LeoFCardoso / pdf2pdfocr

A free tool to OCR a PDF and add a text "layer" in the original file, making a searchable PDF. Use only open source tools. Please tip!
Apache License 2.0
266 stars 33 forks source link

Output file could not be created #21

Closed kenyonit closed 3 years ago

kenyonit commented 3 years ago

Any ideas why this would be failing? Unable to generate a final PDF

pdf2pdfocr.py -i test.pdf -o test2.pdf -v -k -r 200

[2020-11-03 11:16:18.697012] [LOG] Tesseract can 'textonly_pdf': True [2020-11-03 11:16:18.702393] [LOG] Tesseract version: 4 [2020-11-03 11:16:18.702628] [DEBUG] cuneiform not available [2020-11-03 11:16:18.716257] [DEBUG] Temp dir is /tmp/ [2020-11-03 11:16:18.716342] [DEBUG] Prefix is C6UIH [2020-11-03 11:16:18.716374] [DEBUG] Script dir is /usr/local/bin/ [2020-11-03 11:16:18.716462] [DEBUG] Parallel operations will use 1 CPUs [2020-11-03 11:16:18.716560] [LOG] Welcome to pdf2pdfocr version 1.6.1 marapurense - https://github.com/LeoFCardoso/pdf2pdfocr [2020-11-03 11:16:18.719250] [LOG] Input file /home/john/test.pdf: type is application/pdf [2020-11-03 11:16:18.720583] [DEBUG] Output file: test2.pdf for PDF and test2.pdf.txt for TXT [2020-11-03 11:16:18.720644] [LOG] Converting input file to images... [2020-11-03 11:16:19.544142] [LOG] Starting OCR with tesseract... [2020-11-03 11:16:19.550422] [LOG] Waiting for OCR to complete. 0/1 pages completed... [2020-11-03 11:16:24.553051] [LOG] OCR completed [2020-11-03 11:16:24.553681] [DEBUG] We have 1 ocr'ed files [2020-11-03 11:16:24.557630] [DEBUG] Joined ocr'ed PDF files [2020-11-03 11:16:24.557677] [DEBUG] Merging with OCR [2020-11-03 11:16:24.564783] [DEBUG] Fail to merge source PDF with extracted OCR text. Trying to fix source PDF to build final file... [2020-11-03 11:16:25.222864] [DEBUG] Merging with OCR Output file could not be created :( Exiting with error code.

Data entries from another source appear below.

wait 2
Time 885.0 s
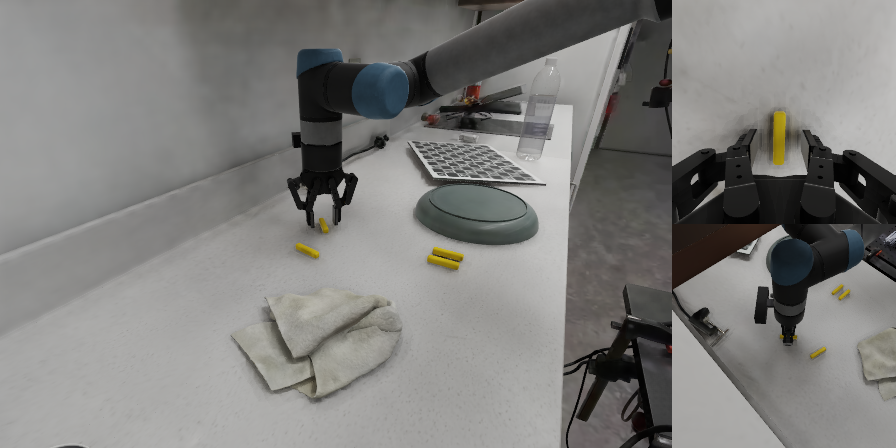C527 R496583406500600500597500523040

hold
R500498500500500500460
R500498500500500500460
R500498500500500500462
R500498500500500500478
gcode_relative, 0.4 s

LeoFCardoso commented 3 years ago

Hi there, thanks for you message. Can you try with complete path in "-o" flag? If it keep failing, can you share input pdf ?

kenyonit commented 3 years ago

Hi there, tested with complete path and still the same outcome. Here is the sample file: test.pdf

LeoFCardoso commented 3 years ago

Works for me... :( Can you please check your qpdf version (qpdf --version) ?

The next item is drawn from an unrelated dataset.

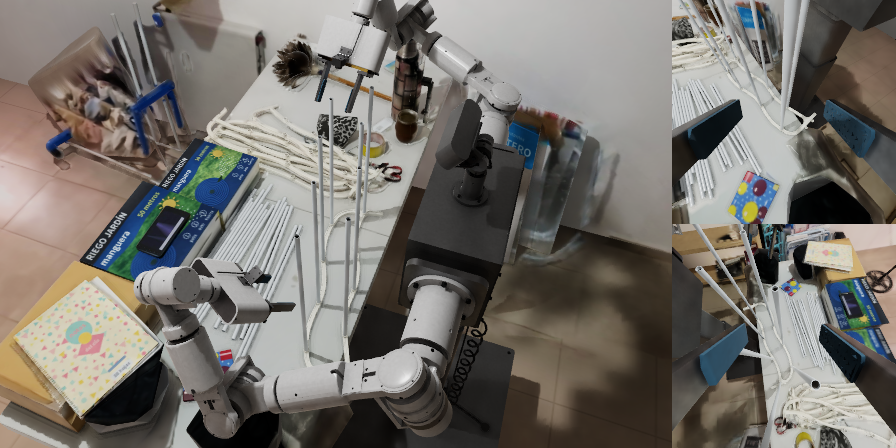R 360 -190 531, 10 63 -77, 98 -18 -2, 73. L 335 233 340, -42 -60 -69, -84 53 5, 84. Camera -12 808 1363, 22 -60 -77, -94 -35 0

kenyonit commented 3 years ago

qpdf version 8.2.1

LeoFCardoso commented 3 years ago

We need qpdf minimum 8.4.1 ... I'l fix the code to handle this situation. Can you try the upgrade? Another workaround you can try is to edit line 420, to cmd_qpdf = ""

kenyonit commented 3 years ago

Tested, works with qpdf-10.0.3 Also tested workaround - works too! Cheers!

LeoFCardoso commented 3 years ago

Great! I'm fixing the code now...

kenyonit commented 3 years ago

Thanks for the fast turn around, very much appreciated!